Współpraca nauki z biznesem
Gospodarka nie może rozwijać się w oderwaniu od nauki, a programy nauczania powinny być dopasowane do realnych wymogów rynku. Państwo ma zainwestować 10 mld złotych w infrastrukturę polskich uczelni, z czego aż 7 mld będzie pochodziło z funduszy strukturalnych. W 2014 roku Polacy będą mieli również możliwość wsparcia nauki i przekazania jednego procenta podatku CIT na cele dowolnej jednostki naukowej, charakteryzującej się wysokim potencjałem.
Natomiast pomysły uczonych wesprze mającą dopiero powstać spółka Innowacje Polskie S.A. Docelowo ma ona wziąć na siebie część ryzyka, które podejmują inwestorzy komercjalizujący nowe technologie. Kolejną propozycją resortu jest zamrożenie podatku od praw autorskich naukowcom, którzy jeszcze nie osiągnęli dochodów z zaprojektowanych przez nich technologii.
Większa mobilność
Rozwojowi nauki i wymianie poglądów sprzyjają pobyty w zagranicznych jednostkach badawczych. Stąd też Ministerstwo Nauki i Szkolnictwa Wyższego stawia na większą mobilność polskich naukowców oraz nawiązywanie kontaktów z uczelniami zagranicznymi, co wiąże się także z większą ilością cudzoziemców nauczających na polskich uczelniach oraz korzystających z polskiej bazy dydaktycznej. Koordynację pobytów zagranicznych naukowców i studentów miałaby wspierać Narodowa Agencja Wymiany Akademickiej, działająca podobnie jak British Council czy DAAD. Nowa instytucja miałaby również pomagać w zdobywaniu zagranicznych grantów i promować naukę polską. Nie bez znaczenia byłby także rozwój ośrodków kształcących w zakresie języka polskiego oraz przeprowadzających egzaminy. Im większa bowiem popularność języka polskiego na świecie, tym większe prawdopodobieństwo, że studenci wybiorą polską uczelnie na swoją Alma Mater.

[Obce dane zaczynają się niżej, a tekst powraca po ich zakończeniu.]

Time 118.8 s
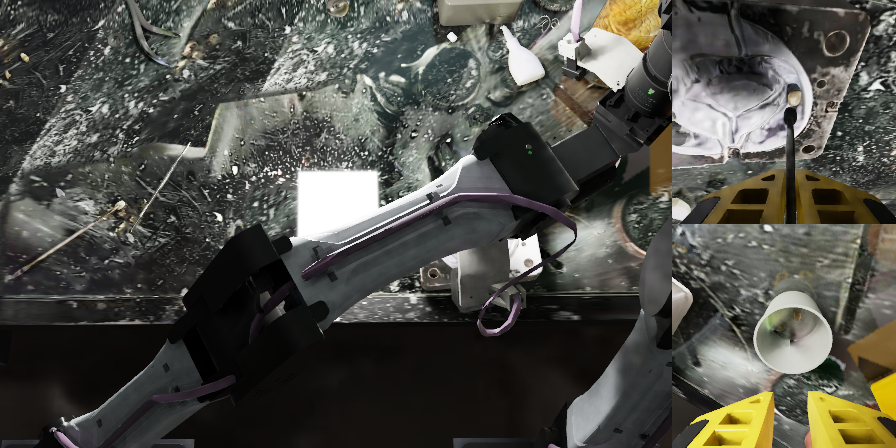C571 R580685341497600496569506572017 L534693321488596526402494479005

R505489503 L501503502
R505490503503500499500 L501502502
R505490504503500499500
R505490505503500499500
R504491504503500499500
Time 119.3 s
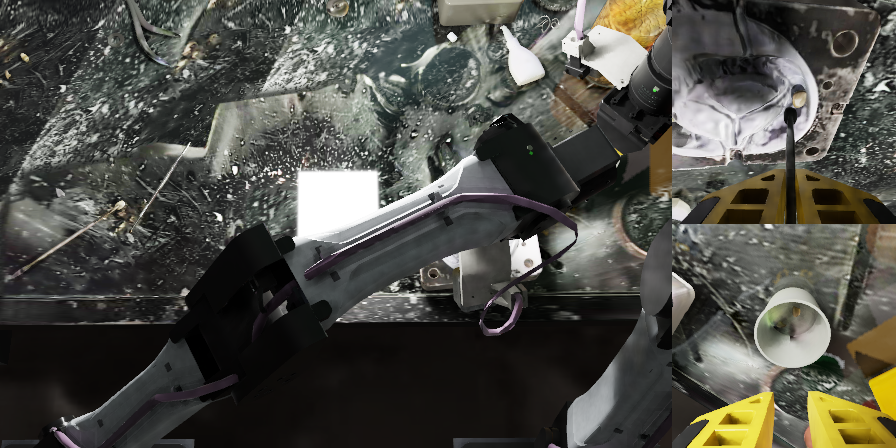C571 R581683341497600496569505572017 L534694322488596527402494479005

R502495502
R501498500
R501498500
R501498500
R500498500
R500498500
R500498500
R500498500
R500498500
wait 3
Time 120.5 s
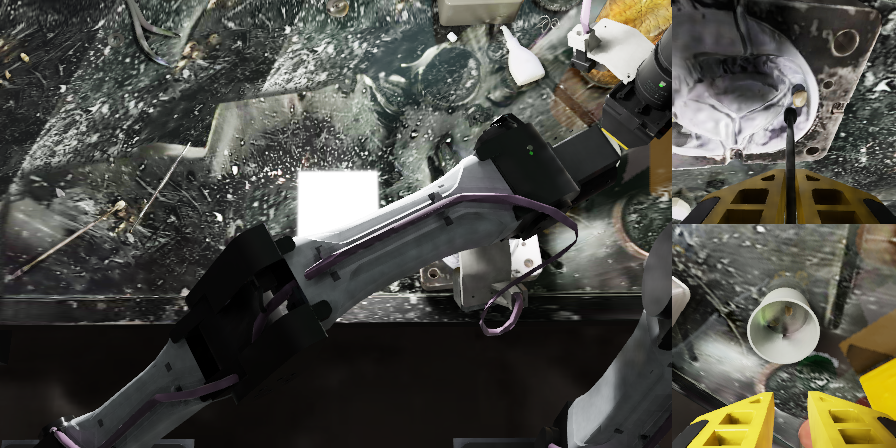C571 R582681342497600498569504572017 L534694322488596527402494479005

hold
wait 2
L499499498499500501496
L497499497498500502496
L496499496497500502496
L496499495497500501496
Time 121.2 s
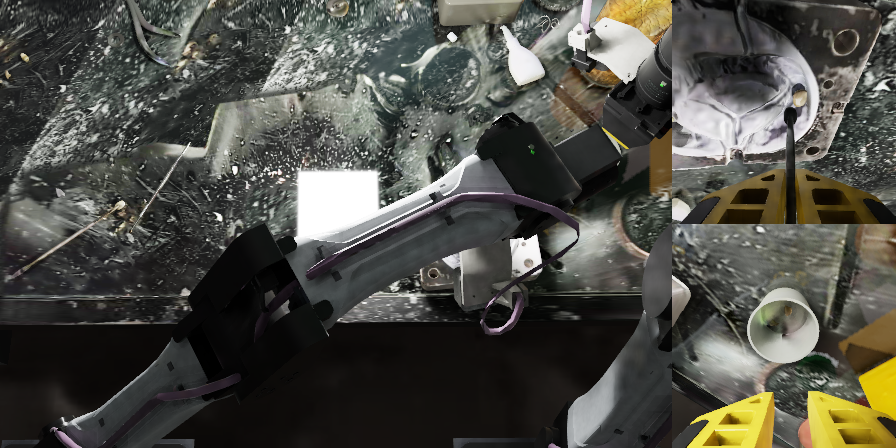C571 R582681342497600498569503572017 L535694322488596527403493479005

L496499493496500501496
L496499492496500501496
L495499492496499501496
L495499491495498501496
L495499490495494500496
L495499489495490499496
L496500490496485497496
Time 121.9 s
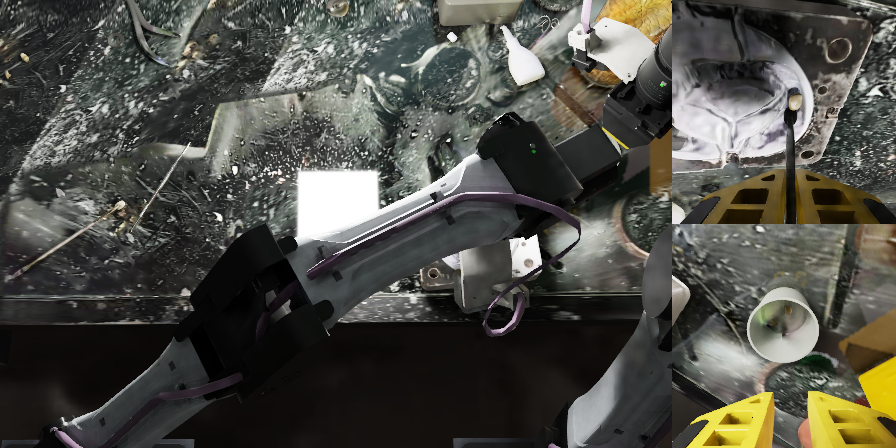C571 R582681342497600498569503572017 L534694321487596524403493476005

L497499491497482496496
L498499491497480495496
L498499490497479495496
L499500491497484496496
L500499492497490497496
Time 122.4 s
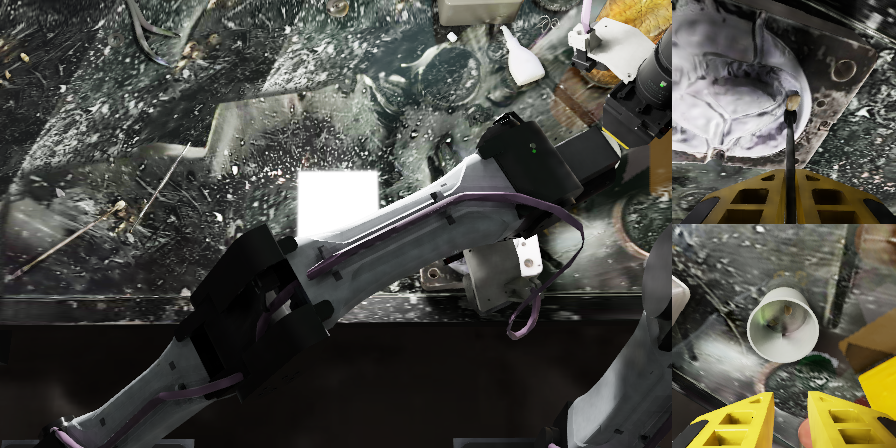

Polskie uczelnie inicjują kształcenie przez całe życie
Kryzys ekonomiczny spowodował, że spora grupa obywateli europejskich została zmuszona do podniesienia swoich kwalifikacji. Stąd Unia Europejska próbuje obecnie wypracować jednolite stanowisko wobec uznawalności kształcenia nieformalnego. Również wielu Polaków zdaje sobie obecnie sprawę, że musi zdobywać nowe kwalifikacje, aby móc utrzymać się na rynku pracy. Plany Ministerstwa Nauki i Szkolnictwa Wyższego odpowiadają założeniom wydanego w 2000 roku przez Komisję Europejską Memorandum dotyczącego uczenia się przez całe życie. W kolejnych latach resort deklaruje wsparcie edukacji na różnych etapach kształcenia. Na przykład pracujący podczas studiów, mogliby ukończyć kształcenie na polskich uczelniach w skróconym trybie. Zmiany miałyby ułatwić zdobycie nowego zawodu lub specjalizacji.